Le WWF-Suisse prend la tête de la fronde politique anti-OGM
L’introduction d’organismes génétiquement modifiés (OGM) en Suisse ferait augmenter les coûts de production. C’est la conclusion d’un rapport présenté, mardi à Berne, par le WWF-Suisse qui brandit la menace d’une initiative populaire.
Le gouvernement est placé face à un choix difficile. Soit il accepte un moratoire, soit il s’expose à une initiative populaire réclamant… un moratoire sur l’utilisation commerciale des OGM. Désormais, l’offensive des opposants aux OGM est lancée. Depuis mardi, elle s’est même renforcée. Puisque c’est unis derrière une même revendication que paysans, organisations écologiques et consommateurs ouvrent les hostilités politiques. Et ce, au moment où va s’amorcer le débat au Parlement sur le projet de loi sur le génie génétique (GenLex). Le Conseil fédéral a opté, fin janvier, en faveur d’un système d’autorisation.
«Nous ne voulons pas d’application commerciale des OGM dans l’agriculture jusqu’à 2010», a martelé le conseiller national Fernand Cuche (Verts/NE), au nom de l’Union des producteurs suisses (UPS). Si le moratoire n’est pas décidé lors du débat sur Genlex, «le WWF, l’UPS et les consommateurs lanceront une initiative populaire», avertit Fernand Cuche.
Dans le climat général actuel, caractérisé par une baisse de la côte du génie génétique ( vache folle, fourrage contaminés à la dioxine, etc.), on ne peut exclure une réussite de cette entreprise.
Aux arguments d’ordre éthique et écologique avancés par le front anti-OGM, le WWF vient d’ajouter un argument économique grâce à une étude demandée à la société de conseils zurichoise Basler&Partner. Elle porte sur l’évolution des coûts de six produits représentatifs de l’agriculture suisse (le maïs, le blé, le colza, les pommes de terre, la viande de porc et le lait). Et l’évolution de ces coûts a été analysée dans les trois scénarios en discussion: la renonciation aux OGM, leur usage avec modération – régime des autorisations prôné par le Conseil fédéral – ou sans modération.
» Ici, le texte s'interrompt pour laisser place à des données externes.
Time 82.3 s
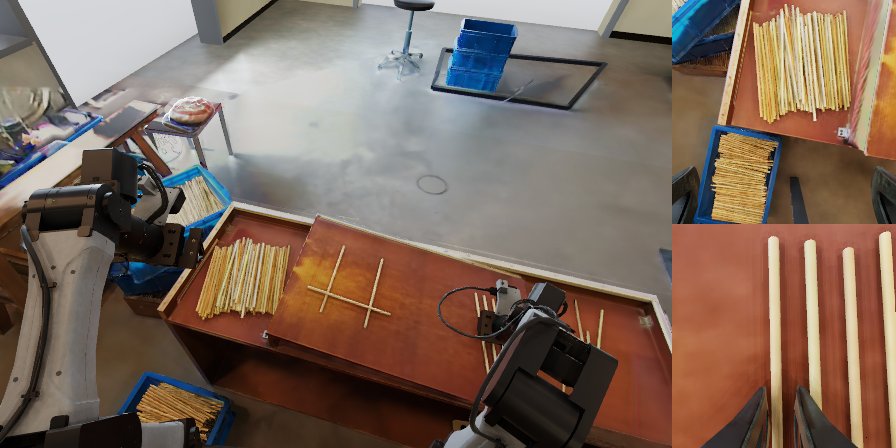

Conclusion de cette étude: l’agriculture suisse n’a aucun intérêt économique à se lancer dans la culture des OGM. Il en résulterait en effet des coûts supplémentaires qui pourraient être importants, non seulement pour les producteurs des OGM eux-mêmes, mais également pour les agriculteurs pratiquant la production intégrée (PI) ou l’agriculture biologique. Les consommateurs n’en tireraient en fin de compte aucun bénéfice.
Pour la société en général aussi, les coûts croîtraient en cas d’autorisation des OGM. Les dépenses seraient plus élevées au niveau de l’administration, du contrôle, de l’information de l’opinion publique ou encore de la recherche scientifique.
A la veille des votations sur les bilatérales, le débat prend une tournure encore plus concrète. Car, pour prétendre pénétrer le marché européen, les agriculteurs suisses devront livrer des aliments compétitifs, de haute qualité, produits naturellement et écologiquement. «Cela n’est pas conciliable avec l’usage des OGM», a souligné la conseillère nationale (PS/BE) Simonetta Sommaruga, présidente de la Fondation pour la protection des consommateurs alémaniques.
Autre constat de cette étude: l’utilisation des OGM pénaliserait toutes les formes d’agriculture. Des coûts supplémentaires très importants proviendraient notamment de la nécessité de séparer complètement les diverses filières de production et de valorisation afin d’éviter les contaminations.
Ce qui a amené Fernand Cuche a dénoncer les «conséquences totalitaires» des OGM. «A partir du moment où un paysan utilisera des OGM , il devient impossible de séparer les cultures les unes des autres. Car par pollinisation, par les oiseaux, par le vent, l’ensemble du territoire suisse sera contaminé par les OGM». Pour Fernand Cuche, le seul souci des entreprises agrochimiques productrices de semences OGM, est de «faire des sous».